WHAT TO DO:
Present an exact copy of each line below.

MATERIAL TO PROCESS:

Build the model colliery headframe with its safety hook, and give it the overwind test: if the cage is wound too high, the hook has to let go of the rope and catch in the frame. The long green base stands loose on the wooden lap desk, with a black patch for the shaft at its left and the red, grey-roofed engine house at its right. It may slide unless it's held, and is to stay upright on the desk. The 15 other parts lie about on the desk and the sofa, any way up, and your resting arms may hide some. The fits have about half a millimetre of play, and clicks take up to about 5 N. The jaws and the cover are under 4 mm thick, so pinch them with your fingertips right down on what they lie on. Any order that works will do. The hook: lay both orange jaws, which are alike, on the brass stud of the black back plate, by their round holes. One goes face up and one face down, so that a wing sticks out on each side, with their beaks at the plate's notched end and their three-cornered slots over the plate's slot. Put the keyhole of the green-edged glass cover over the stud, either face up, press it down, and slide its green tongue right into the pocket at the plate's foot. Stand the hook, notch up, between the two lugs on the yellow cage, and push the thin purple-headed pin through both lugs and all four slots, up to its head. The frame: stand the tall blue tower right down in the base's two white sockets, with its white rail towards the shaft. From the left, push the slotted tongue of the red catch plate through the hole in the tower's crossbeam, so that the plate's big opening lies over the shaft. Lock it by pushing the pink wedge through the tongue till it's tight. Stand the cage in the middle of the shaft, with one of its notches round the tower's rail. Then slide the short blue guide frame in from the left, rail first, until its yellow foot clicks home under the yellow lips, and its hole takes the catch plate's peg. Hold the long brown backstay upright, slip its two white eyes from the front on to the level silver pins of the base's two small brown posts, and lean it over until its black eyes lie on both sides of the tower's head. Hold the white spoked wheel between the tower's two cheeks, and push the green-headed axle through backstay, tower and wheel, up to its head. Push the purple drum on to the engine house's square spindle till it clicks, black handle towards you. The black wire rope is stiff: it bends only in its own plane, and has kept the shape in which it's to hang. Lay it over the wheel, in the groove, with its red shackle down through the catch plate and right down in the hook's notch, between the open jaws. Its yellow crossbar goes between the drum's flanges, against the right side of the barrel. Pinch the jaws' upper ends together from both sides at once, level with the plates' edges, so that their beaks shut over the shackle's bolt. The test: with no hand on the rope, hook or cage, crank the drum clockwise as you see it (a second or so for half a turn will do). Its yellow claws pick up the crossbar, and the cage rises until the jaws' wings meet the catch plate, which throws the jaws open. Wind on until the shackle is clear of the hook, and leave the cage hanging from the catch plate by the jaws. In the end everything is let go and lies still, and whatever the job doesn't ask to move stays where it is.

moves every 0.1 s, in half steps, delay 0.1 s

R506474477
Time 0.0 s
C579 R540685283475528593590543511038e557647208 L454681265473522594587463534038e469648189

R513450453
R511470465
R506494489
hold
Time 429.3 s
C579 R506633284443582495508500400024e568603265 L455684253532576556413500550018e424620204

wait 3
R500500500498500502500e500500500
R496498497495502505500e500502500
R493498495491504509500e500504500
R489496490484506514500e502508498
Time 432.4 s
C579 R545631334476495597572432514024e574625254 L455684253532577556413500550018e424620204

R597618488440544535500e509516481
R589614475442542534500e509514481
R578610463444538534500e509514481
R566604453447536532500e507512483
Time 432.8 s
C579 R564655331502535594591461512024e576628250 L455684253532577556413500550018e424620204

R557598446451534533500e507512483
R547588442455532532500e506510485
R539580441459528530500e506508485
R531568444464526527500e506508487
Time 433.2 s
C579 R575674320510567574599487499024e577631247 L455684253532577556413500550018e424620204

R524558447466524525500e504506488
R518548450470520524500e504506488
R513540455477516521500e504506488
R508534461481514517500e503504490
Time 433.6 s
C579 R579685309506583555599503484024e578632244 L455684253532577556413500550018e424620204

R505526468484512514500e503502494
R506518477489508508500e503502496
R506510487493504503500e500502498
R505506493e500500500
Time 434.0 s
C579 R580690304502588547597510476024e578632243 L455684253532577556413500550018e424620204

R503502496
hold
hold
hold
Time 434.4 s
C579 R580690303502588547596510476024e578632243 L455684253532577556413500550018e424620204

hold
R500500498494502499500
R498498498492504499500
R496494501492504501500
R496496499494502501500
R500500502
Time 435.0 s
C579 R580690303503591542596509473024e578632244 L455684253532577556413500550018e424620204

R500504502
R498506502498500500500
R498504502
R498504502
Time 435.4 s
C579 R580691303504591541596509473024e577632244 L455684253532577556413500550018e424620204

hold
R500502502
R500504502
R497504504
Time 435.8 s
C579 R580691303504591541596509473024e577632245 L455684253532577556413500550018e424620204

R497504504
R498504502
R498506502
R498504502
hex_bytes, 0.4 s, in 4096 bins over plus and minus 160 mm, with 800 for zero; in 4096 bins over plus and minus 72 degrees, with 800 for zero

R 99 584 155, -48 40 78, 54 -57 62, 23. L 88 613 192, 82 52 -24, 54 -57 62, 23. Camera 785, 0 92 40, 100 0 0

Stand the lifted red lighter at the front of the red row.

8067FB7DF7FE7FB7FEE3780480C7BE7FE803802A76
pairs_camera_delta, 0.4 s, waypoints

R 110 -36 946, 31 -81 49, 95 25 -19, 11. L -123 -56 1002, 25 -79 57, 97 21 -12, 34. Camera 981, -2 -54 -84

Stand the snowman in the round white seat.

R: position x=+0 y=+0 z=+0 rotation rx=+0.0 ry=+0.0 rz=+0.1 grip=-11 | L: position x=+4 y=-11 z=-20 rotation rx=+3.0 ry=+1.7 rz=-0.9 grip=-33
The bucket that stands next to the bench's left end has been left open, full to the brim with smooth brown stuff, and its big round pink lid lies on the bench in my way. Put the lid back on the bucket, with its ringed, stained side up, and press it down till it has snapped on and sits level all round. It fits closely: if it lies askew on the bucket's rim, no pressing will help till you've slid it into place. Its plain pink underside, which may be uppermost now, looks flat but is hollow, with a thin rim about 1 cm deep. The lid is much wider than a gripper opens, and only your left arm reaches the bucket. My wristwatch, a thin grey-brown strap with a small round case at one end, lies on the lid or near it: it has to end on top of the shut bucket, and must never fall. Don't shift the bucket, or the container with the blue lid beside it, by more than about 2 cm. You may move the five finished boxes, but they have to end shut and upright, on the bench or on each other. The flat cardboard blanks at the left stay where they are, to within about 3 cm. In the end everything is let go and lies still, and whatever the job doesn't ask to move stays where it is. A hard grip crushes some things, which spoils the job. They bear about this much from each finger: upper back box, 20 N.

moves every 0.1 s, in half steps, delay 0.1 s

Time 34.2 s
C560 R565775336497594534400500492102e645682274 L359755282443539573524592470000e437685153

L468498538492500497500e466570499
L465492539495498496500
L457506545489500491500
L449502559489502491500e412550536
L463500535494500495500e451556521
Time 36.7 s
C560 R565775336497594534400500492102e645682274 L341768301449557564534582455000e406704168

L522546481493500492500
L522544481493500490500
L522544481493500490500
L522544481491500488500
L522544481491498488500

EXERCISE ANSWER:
Build the model colliery headframe with its safety hook, and give it the overwind test: if the cage is wound too high, the hook has to let go of the rope and catch in the frame. The long green base stands loose on the wooden lap desk, with a black patch for the shaft at its left and the red, grey-roofed engine house at its right. It may slide unless it's held, and is to stay upright on the desk. The 15 other parts lie about on the desk and the sofa, any way up, and your resting arms may hide some. The fits have about half a millimetre of play, and clicks take up to about 5 N. The jaws and the cover are under 4 mm thick, so pinch them with your fingertips right down on what they lie on. Any order that works will do. The hook: lay both orange jaws, which are alike, on the brass stud of the black back plate, by their round holes. One goes face up and one face down, so that a wing sticks out on each side, with their beaks at the plate's notched end and their three-cornered slots over the plate's slot. Put the keyhole of the green-edged glass cover over the stud, either face up, press it down, and slide its green tongue right into the pocket at the plate's foot. Stand the hook, notch up, between the two lugs on the yellow cage, and push the thin purple-headed pin through both lugs and all four slots, up to its head. The frame: stand the tall blue tower right down in the base's two white sockets, with its white rail towards the shaft. From the left, push the slotted tongue of the red catch plate through the hole in the tower's crossbeam, so that the plate's big opening lies over the shaft. Lock it by pushing the pink wedge through the tongue till it's tight. Stand the cage in the middle of the shaft, with one of its notches round the tower's rail. Then slide the short blue guide frame in from the left, rail first, until its yellow foot clicks home under the yellow lips, and its hole takes the catch plate's peg. Hold the long brown backstay upright, slip its two white eyes from the front on to the level silver pins of the base's two small brown posts, and lean it over until its black eyes lie on both sides of the tower's head. Hold the white spoked wheel between the tower's two cheeks, and push the green-headed axle through backstay, tower and wheel, up to its head. Push the purple drum on to the engine house's square spindle till it clicks, black handle towards you. The black wire rope is stiff: it bends only in its own plane, and has kept the shape in which it's to hang. Lay it over the wheel, in the groove, with its red shackle down through the catch plate and right down in the hook's notch, between the open jaws. Its yellow crossbar goes between the drum's flanges, against the right side of the barrel. Pinch the jaws' upper ends together from both sides at once, level with the plates' edges, so that their beaks shut over the shackle's bolt. The test: with no hand on the rope, hook or cage, crank the drum clockwise as you see it (a second or so for half a turn will do). Its yellow claws pick up the crossbar, and the cage rises until the jaws' wings meet the catch plate, which throws the jaws open. Wind on until the shackle is clear of the hook, and leave the cage hanging from the catch plate by the jaws. In the end everything is let go and lies still, and whatever the job doesn't ask to move stays where it is.

moves every 0.1 s, in half steps, delay 0.1 s

R506474477
Time 0.0 s
C579 R540685283475528593590543511038e557647208 L454681265473522594587463534038e469648189

R513450453
R511470465
R506494489
hold
Time 429.3 s
C579 R506633284443582495508500400024e568603265 L455684253532576556413500550018e424620204

wait 3
R500500500498500502500e500500500
R496498497495502505500e500502500
R493498495491504509500e500504500
R489496490484506514500e502508498
Time 432.4 s
C579 R545631334476495597572432514024e574625254 L455684253532577556413500550018e424620204

R597618488440544535500e509516481
R589614475442542534500e509514481
R578610463444538534500e509514481
R566604453447536532500e507512483
Time 432.8 s
C579 R564655331502535594591461512024e576628250 L455684253532577556413500550018e424620204

R557598446451534533500e507512483
R547588442455532532500e506510485
R539580441459528530500e506508485
R531568444464526527500e506508487
Time 433.2 s
C579 R575674320510567574599487499024e577631247 L455684253532577556413500550018e424620204

R524558447466524525500e504506488
R518548450470520524500e504506488
R513540455477516521500e504506488
R508534461481514517500e503504490
Time 433.6 s
C579 R579685309506583555599503484024e578632244 L455684253532577556413500550018e424620204

R505526468484512514500e503502494
R506518477489508508500e503502496
R506510487493504503500e500502498
R505506493e500500500
Time 434.0 s
C579 R580690304502588547597510476024e578632243 L455684253532577556413500550018e424620204

R503502496
hold
hold
hold
Time 434.4 s
C579 R580690303502588547596510476024e578632243 L455684253532577556413500550018e424620204

hold
R500500498494502499500
R498498498492504499500
R496494501492504501500
R496496499494502501500
R500500502
Time 435.0 s
C579 R580690303503591542596509473024e578632244 L455684253532577556413500550018e424620204

R500504502
R498506502498500500500
R498504502
R498504502
Time 435.4 s
C579 R580691303504591541596509473024e577632244 L455684253532577556413500550018e424620204

hold
R500502502
R500504502
R497504504
Time 435.8 s
C579 R580691303504591541596509473024e577632245 L455684253532577556413500550018e424620204

R497504504
R498504502
R498506502
R498504502
hex_bytes, 0.4 s, in 4096 bins over plus and minus 160 mm, with 800 for zero; in 4096 bins over plus and minus 72 degrees, with 800 for zero

R 99 584 155, -48 40 78, 54 -57 62, 23. L 88 613 192, 82 52 -24, 54 -57 62, 23. Camera 785, 0 92 40, 100 0 0

Stand the lifted red lighter at the front of the red row.

8067FB7DF7FE7FB7FEE3780480C7BE7FE803802A76
pairs_camera_delta, 0.4 s, waypoints

R 110 -36 946, 31 -81 49, 95 25 -19, 11. L -123 -56 1002, 25 -79 57, 97 21 -12, 34. Camera 981, -2 -54 -84

Stand the snowman in the round white seat.

R: position x=+0 y=+0 z=+0 rotation rx=+0.0 ry=+0.0 rz=+0.1 grip=-11 | L: position x=+4 y=-11 z=-20 rotation rx=+3.0 ry=+1.7 rz=-0.9 grip=-33
The bucket that stands next to the bench's left end has been left open, full to the brim with smooth brown stuff, and its big round pink lid lies on the bench in my way. Put the lid back on the bucket, with its ringed, stained side up, and press it down till it has snapped on and sits level all round. It fits closely: if it lies askew on the bucket's rim, no pressing will help till you've slid it into place. Its plain pink underside, which may be uppermost now, looks flat but is hollow, with a thin rim about 1 cm deep. The lid is much wider than a gripper opens, and only your left arm reaches the bucket. My wristwatch, a thin grey-brown strap with a small round case at one end, lies on the lid or near it: it has to end on top of the shut bucket, and must never fall. Don't shift the bucket, or the container with the blue lid beside it, by more than about 2 cm. You may move the five finished boxes, but they have to end shut and upright, on the bench or on each other. The flat cardboard blanks at the left stay where they are, to within about 3 cm. In the end everything is let go and lies still, and whatever the job doesn't ask to move stays where it is. A hard grip crushes some things, which spoils the job. They bear about this much from each finger: upper back box, 20 N.

moves every 0.1 s, in half steps, delay 0.1 s

Time 34.2 s
C560 R565775336497594534400500492102e645682274 L359755282443539573524592470000e437685153

L468498538492500497500e466570499
L465492539495498496500
L457506545489500491500
L449502559489502491500e412550536
L463500535494500495500e451556521
Time 36.7 s
C560 R565775336497594534400500492102e645682274 L341768301449557564534582455000e406704168

L522546481493500492500
L522544481493500490500
L522544481493500490500
L522544481491500488500
L522544481491498488500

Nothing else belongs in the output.